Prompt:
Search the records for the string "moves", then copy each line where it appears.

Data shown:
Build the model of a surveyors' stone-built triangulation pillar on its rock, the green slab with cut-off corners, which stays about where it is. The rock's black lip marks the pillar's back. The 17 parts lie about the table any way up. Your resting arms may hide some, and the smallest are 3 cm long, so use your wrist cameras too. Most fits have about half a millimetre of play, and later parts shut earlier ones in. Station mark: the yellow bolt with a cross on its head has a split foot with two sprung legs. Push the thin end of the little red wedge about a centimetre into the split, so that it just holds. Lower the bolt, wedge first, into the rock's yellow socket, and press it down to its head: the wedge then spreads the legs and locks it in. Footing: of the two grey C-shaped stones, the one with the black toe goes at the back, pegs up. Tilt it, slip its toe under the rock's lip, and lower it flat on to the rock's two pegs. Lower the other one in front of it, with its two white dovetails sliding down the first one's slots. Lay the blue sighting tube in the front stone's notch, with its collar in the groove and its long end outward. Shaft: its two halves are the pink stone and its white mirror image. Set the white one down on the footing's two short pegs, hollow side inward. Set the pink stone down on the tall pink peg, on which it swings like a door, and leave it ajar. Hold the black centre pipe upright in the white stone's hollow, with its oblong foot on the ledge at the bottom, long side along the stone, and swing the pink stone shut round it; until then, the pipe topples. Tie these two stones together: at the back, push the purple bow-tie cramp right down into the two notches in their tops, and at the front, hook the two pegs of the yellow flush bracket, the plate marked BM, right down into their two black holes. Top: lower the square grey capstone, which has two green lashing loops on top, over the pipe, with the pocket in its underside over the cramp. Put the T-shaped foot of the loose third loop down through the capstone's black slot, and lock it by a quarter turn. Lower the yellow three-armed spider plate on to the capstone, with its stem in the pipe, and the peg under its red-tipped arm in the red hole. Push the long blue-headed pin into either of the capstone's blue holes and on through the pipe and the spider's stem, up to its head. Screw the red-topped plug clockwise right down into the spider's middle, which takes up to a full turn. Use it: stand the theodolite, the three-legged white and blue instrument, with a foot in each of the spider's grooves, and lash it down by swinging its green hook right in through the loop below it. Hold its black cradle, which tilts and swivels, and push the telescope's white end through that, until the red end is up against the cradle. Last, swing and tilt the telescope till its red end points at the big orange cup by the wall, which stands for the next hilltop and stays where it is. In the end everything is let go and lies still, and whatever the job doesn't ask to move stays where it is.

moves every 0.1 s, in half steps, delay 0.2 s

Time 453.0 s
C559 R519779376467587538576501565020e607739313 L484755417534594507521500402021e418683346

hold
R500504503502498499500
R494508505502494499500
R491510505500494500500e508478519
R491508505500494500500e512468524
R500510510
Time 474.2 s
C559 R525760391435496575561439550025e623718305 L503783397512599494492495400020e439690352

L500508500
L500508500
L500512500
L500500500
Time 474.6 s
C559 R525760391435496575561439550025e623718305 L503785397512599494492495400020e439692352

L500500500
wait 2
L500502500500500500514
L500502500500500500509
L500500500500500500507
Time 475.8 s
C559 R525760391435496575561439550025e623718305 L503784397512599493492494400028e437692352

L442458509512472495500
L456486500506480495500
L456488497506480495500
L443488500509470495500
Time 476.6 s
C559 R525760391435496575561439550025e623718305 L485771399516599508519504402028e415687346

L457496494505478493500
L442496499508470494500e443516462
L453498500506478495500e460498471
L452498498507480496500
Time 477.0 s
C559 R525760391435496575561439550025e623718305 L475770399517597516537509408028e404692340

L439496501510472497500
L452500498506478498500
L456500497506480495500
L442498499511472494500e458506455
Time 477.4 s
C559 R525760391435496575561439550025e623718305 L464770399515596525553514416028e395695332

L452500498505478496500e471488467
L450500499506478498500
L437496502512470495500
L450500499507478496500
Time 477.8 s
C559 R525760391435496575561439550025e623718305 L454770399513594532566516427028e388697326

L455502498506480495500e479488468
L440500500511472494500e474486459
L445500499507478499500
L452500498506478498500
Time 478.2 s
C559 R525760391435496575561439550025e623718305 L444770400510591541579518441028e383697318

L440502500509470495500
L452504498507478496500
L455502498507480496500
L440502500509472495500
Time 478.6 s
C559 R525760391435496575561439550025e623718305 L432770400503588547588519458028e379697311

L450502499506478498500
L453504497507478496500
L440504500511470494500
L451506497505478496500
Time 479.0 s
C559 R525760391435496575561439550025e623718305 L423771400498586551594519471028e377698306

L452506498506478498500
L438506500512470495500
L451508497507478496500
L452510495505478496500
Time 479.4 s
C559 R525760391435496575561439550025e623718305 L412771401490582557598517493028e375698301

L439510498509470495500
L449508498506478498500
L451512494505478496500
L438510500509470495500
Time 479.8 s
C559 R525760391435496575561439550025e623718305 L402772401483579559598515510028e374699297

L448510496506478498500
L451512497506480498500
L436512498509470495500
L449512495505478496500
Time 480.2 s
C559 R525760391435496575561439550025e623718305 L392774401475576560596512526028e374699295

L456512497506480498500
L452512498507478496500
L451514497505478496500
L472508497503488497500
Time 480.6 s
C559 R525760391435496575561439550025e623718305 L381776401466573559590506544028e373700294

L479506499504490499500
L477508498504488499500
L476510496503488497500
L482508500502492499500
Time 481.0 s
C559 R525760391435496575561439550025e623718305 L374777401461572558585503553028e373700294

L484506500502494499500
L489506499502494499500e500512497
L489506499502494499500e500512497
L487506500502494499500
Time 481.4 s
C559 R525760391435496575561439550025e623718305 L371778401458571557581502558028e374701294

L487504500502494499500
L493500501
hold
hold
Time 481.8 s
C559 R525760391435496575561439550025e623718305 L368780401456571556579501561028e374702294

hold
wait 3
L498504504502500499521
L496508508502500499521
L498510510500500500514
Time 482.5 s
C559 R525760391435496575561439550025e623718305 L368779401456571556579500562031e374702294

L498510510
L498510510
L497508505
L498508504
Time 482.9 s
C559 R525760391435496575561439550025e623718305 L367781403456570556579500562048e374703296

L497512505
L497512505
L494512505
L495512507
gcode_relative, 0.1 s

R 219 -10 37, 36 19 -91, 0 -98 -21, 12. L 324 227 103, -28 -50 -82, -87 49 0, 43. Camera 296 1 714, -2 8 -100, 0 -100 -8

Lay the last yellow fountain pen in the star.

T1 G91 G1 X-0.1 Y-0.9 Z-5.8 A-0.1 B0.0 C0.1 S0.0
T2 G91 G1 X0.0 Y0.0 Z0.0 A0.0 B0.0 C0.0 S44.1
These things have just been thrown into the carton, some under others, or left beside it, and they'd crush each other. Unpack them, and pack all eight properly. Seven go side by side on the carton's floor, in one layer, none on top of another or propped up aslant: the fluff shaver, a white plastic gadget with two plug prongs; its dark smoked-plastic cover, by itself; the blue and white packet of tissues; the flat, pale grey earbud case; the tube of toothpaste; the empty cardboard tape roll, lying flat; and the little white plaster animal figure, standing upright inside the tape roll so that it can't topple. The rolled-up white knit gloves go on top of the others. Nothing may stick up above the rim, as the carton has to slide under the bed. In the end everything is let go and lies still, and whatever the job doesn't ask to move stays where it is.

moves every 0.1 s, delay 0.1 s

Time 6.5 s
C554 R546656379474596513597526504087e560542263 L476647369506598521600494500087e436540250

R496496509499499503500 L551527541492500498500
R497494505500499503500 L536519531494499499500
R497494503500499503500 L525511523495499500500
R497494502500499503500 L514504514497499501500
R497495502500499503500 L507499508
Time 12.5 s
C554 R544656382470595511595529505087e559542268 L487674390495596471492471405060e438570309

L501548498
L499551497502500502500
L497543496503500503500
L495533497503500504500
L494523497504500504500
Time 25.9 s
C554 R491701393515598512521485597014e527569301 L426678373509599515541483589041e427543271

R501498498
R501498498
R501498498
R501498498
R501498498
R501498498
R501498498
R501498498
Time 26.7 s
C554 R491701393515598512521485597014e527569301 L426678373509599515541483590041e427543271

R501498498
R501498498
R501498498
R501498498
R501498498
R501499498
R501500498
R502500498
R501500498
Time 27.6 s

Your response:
moves every 0.1 s, in half steps, delay 0.2 s
moves every 0.1 s, delay 0.1 s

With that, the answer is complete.